4. Question Construction & Optimization: The final stage transforms these evidence clusters into complex multi-hop questions. BMGQ uses a “bottom-up, reverse reasoning” strategy, starting from the most distant pieces of evidence and working backward to the main answer. This approach ensures that questions require deep reasoning rather than simple lookups. The questions undergo an “obfuscation” process, where explicit terms like exact years or names are generalized to increase retrieval difficulty. An iterative refinement loop further optimizes questions, increasing their complexity while rigorously preserving the uniqueness of the correct answer.
Ensuring Quality: The Data Quality Evaluation System
A crucial aspect of BMGQ is its robust Data Quality Evaluation System, which acts as a filtering layer to ensure that only high-quality, solvable, and unique questions are included in the final dataset. This system has two main components:
1. Graph-Based Textual Structure: Before formal evaluation, questions are converted into a structured graph representation, explicitly mapping subjects, objects, attributes, and their linguistic relations. This allows for early structural screening, discarding questions that don’t form coherent or solvable reasoning graphs based on criteria like the absence of orphan nodes, sufficient attribute count, edge count, and graph diameter.

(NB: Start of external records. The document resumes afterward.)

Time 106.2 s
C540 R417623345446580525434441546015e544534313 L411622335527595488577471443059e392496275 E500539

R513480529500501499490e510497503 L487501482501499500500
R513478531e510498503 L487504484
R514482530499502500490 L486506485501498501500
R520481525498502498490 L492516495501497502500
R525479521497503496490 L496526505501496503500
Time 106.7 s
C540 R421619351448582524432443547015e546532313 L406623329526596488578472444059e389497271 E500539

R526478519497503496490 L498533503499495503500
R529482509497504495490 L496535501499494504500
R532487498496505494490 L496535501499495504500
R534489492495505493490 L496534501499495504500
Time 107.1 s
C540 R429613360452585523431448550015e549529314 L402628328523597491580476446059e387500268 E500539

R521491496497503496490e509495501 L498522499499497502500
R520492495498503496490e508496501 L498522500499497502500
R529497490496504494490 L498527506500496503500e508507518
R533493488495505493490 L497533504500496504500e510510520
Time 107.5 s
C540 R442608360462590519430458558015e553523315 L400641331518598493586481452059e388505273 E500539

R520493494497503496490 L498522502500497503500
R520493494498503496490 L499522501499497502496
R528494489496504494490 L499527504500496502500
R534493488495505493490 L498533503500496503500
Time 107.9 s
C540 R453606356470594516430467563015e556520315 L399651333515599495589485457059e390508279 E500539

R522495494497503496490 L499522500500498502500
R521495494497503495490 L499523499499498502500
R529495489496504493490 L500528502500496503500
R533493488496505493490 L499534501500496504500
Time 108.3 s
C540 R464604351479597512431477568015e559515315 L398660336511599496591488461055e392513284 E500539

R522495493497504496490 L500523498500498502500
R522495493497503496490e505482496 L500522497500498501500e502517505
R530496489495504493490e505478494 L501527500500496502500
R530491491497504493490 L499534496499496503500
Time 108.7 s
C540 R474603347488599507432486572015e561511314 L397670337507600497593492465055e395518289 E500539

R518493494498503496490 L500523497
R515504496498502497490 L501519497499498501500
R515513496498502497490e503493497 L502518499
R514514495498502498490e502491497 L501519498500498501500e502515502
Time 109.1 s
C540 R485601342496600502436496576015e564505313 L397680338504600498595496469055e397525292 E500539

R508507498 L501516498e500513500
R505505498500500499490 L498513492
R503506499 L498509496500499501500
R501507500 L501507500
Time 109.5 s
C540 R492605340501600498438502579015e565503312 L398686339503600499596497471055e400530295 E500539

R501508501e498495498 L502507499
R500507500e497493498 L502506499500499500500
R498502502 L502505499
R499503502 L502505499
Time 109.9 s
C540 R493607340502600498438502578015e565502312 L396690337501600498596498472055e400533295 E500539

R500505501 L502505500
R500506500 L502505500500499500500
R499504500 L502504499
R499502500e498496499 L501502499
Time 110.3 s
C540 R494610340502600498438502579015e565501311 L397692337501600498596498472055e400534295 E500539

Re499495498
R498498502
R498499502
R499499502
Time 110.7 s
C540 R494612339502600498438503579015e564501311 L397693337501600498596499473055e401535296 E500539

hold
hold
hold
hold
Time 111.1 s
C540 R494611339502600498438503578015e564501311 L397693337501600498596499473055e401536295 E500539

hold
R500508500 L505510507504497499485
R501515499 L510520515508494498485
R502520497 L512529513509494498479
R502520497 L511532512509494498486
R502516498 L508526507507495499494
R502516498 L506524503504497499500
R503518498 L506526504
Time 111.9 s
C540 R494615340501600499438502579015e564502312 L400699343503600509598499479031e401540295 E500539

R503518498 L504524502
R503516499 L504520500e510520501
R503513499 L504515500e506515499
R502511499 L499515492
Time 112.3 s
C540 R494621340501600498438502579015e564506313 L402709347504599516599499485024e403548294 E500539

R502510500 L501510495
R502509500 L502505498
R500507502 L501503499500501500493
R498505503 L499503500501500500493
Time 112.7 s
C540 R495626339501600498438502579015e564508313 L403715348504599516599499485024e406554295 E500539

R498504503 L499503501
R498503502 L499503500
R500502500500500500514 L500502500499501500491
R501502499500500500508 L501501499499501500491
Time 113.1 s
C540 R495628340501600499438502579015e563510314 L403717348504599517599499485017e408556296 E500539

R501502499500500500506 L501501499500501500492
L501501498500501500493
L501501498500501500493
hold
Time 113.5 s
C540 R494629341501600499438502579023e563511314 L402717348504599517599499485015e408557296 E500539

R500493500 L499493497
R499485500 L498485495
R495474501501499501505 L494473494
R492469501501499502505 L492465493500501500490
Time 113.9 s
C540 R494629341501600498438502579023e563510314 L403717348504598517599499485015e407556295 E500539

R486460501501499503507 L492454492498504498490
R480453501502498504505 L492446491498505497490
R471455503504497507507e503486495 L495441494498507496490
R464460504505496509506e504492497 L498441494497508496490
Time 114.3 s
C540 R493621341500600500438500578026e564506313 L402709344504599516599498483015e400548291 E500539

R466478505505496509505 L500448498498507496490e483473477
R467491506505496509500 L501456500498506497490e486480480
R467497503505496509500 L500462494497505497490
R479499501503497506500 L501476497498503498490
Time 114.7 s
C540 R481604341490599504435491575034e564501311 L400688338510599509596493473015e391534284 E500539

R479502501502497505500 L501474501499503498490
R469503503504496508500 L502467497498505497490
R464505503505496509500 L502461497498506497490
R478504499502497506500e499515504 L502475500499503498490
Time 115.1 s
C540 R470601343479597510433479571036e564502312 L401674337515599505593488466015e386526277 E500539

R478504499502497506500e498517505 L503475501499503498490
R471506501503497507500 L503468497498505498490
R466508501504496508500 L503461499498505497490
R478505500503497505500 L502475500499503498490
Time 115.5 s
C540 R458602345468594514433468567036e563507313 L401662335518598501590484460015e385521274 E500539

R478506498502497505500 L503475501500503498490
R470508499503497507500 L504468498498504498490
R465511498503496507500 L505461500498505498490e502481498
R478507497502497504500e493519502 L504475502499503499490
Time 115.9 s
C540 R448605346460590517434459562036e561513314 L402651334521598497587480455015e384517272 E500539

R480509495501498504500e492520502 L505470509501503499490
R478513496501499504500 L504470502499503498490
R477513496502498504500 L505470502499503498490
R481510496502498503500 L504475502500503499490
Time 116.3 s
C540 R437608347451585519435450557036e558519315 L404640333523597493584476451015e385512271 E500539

2. Data Quality Evaluation Workflow: This two-step workflow rigorously validates questions. First, multiple AI models attempt to answer the generated question; if a majority agree on the correct answer, the question is accepted. If not, it proceeds to a more detailed verification. Here, the question is decomposed into atomic, verifiable constraints (predicates). These predicates are then screened against explicit conditions (time, location, entity type) and matched against an evidence pack. Only questions where the seed answer is uniquely and verifiably supported by evidence are retained.
Also Read:
- FAIR-RAG: Enhancing LLM Accuracy with Evidence-Driven Iterative Refinement
- FunReason-MT: Enhancing AI’s Ability to Use Tools in Complex Conversations
Impact and Future Directions
By automating the creation of multi-hop datasets that match the difficulty of advanced evaluation benchmarks like BrowseComp, BMGQ significantly reduces the cost of manual curation. This framework provides a scalable way to produce challenging, high-quality training data, which is essential for advancing research in reasoning-centric large language models. The authors plan to extend this pipeline to incorporate multimodal evidence, explore cross-lingual dataset construction, and integrate it with reinforcement learning workflows to further enhance AI reasoning capabilities.